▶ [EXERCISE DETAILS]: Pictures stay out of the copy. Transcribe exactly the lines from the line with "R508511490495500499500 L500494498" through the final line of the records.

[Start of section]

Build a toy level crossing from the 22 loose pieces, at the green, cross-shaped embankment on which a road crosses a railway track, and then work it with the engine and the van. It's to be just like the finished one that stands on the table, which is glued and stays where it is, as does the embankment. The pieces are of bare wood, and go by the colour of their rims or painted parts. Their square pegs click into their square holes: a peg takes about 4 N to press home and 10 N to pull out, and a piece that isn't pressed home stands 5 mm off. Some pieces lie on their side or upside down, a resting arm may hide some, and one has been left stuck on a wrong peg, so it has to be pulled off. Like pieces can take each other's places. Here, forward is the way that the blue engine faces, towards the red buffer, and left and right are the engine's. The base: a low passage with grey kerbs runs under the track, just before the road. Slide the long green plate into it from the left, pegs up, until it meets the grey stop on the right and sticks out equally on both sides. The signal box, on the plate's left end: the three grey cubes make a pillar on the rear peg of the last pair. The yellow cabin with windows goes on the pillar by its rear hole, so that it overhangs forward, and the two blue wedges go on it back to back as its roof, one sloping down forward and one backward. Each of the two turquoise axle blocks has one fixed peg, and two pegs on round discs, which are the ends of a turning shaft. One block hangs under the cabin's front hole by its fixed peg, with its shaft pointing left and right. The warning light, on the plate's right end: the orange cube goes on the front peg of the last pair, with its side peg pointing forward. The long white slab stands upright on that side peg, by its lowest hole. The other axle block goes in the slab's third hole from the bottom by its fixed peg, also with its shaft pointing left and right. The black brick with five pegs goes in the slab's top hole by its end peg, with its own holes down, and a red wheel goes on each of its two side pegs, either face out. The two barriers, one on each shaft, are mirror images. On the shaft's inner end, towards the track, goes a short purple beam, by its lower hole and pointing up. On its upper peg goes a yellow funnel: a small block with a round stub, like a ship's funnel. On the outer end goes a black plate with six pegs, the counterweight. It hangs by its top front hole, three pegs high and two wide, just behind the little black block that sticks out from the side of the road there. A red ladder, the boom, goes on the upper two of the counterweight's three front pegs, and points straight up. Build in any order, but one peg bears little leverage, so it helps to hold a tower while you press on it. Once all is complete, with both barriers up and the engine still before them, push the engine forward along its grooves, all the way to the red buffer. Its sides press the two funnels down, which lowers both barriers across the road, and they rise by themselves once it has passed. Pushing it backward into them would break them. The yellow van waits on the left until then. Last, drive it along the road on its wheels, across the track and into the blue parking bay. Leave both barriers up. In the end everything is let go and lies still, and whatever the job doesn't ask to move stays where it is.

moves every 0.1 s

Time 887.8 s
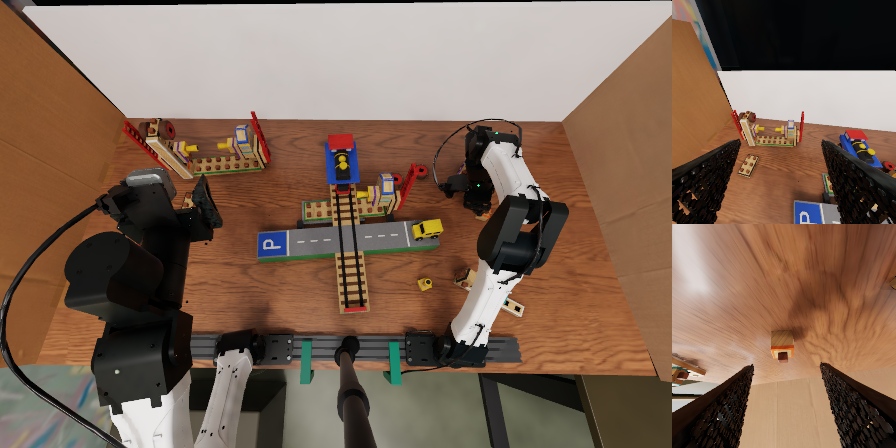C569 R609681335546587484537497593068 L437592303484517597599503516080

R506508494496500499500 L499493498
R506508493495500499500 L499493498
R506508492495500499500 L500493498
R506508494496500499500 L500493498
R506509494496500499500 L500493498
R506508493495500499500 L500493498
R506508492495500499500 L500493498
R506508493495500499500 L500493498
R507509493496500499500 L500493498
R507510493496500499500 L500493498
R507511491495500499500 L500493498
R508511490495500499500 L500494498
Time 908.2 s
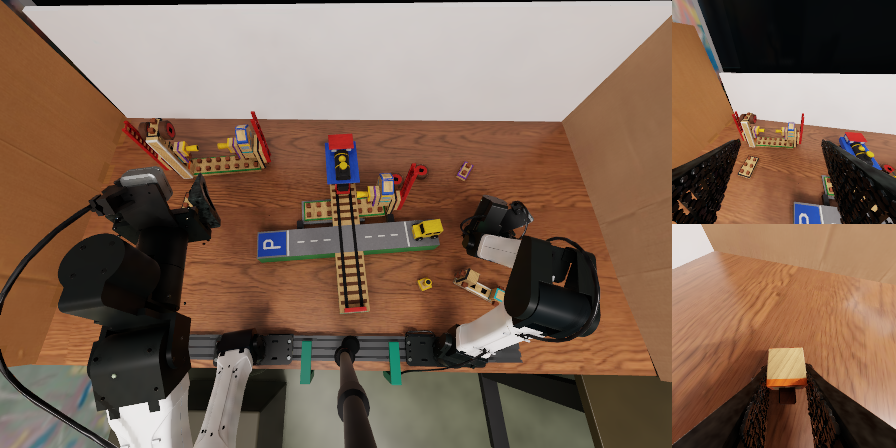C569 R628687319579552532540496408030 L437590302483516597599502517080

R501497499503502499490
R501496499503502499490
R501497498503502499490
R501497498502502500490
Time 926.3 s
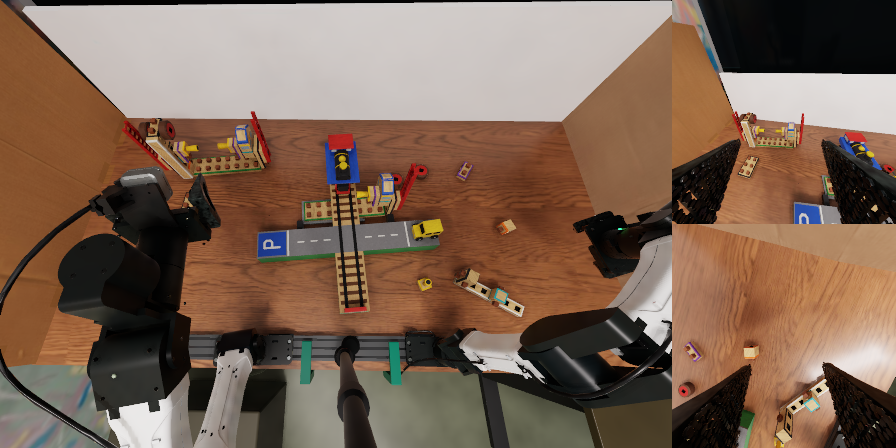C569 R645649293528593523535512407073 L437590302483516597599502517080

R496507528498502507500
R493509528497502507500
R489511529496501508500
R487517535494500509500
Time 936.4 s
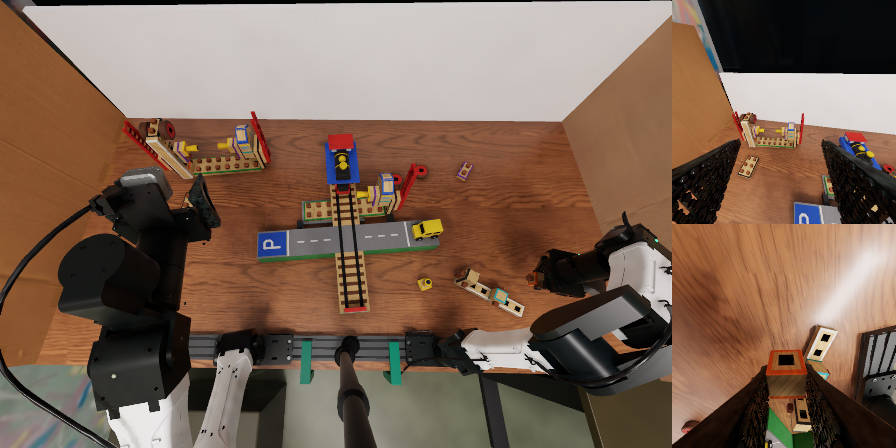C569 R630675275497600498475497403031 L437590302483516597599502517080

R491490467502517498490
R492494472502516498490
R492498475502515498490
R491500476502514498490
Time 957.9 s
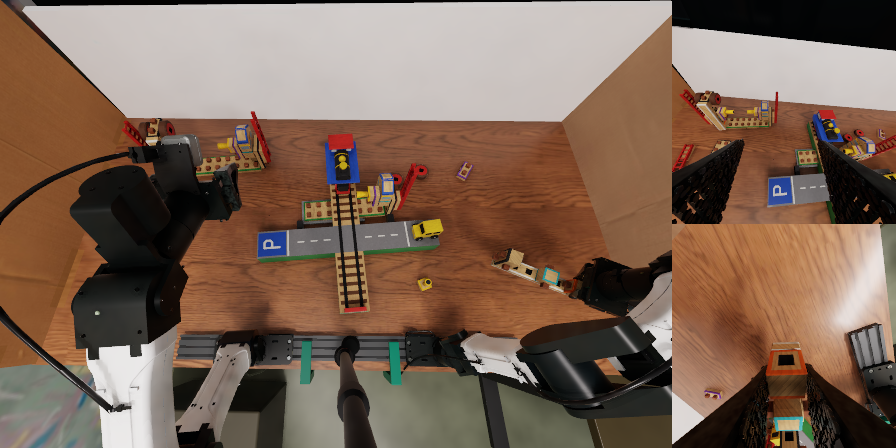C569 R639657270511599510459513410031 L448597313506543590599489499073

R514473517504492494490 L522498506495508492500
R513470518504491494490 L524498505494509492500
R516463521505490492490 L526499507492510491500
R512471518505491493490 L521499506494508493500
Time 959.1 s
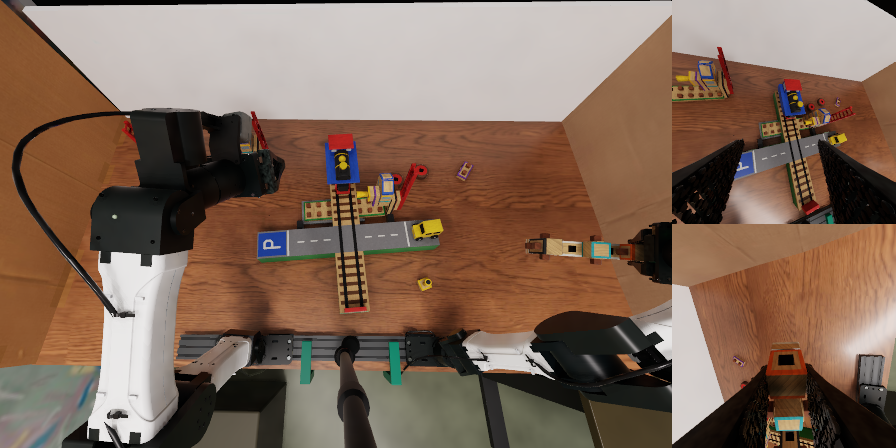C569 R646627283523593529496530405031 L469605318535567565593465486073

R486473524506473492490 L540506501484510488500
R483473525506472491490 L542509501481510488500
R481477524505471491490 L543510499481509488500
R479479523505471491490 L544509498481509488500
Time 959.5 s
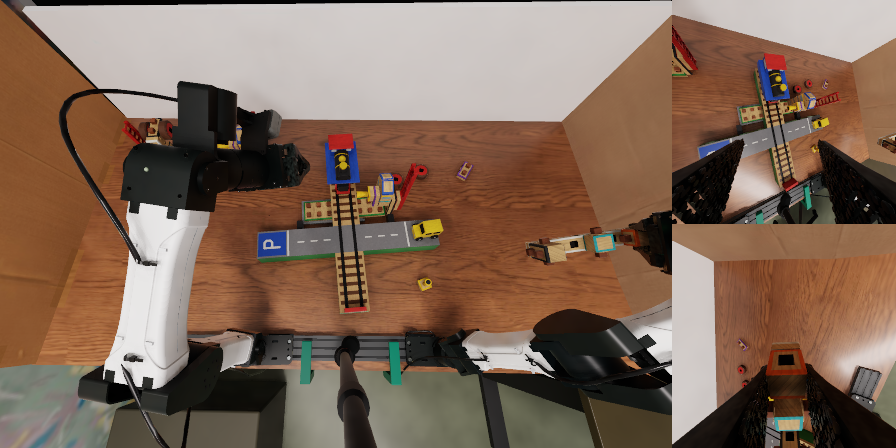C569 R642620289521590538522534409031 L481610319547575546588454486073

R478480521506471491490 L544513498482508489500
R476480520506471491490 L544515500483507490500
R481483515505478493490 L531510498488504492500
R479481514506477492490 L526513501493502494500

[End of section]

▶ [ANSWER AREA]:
R508511490495500499500 L500494498
Time 908.2 s
C569 R628687319579552532540496408030 L437590302483516597599502517080

R501497499503502499490
R501496499503502499490
R501497498503502499490
R501497498502502500490
Time 926.3 s
C569 R645649293528593523535512407073 L437590302483516597599502517080

R496507528498502507500
R493509528497502507500
R489511529496501508500
R487517535494500509500
Time 936.4 s
C569 R630675275497600498475497403031 L437590302483516597599502517080

R491490467502517498490
R492494472502516498490
R492498475502515498490
R491500476502514498490
Time 957.9 s
C569 R639657270511599510459513410031 L448597313506543590599489499073

R514473517504492494490 L522498506495508492500
R513470518504491494490 L524498505494509492500
R516463521505490492490 L526499507492510491500
R512471518505491493490 L521499506494508493500
Time 959.1 s
C569 R646627283523593529496530405031 L469605318535567565593465486073

R486473524506473492490 L540506501484510488500
R483473525506472491490 L542509501481510488500
R481477524505471491490 L543510499481509488500
R479479523505471491490 L544509498481509488500
Time 959.5 s
C569 R642620289521590538522534409031 L481610319547575546588454486073

R478480521506471491490 L544513498482508489500
R476480520506471491490 L544515500483507490500
R481483515505478493490 L531510498488504492500
R479481514506477492490 L526513501493502494500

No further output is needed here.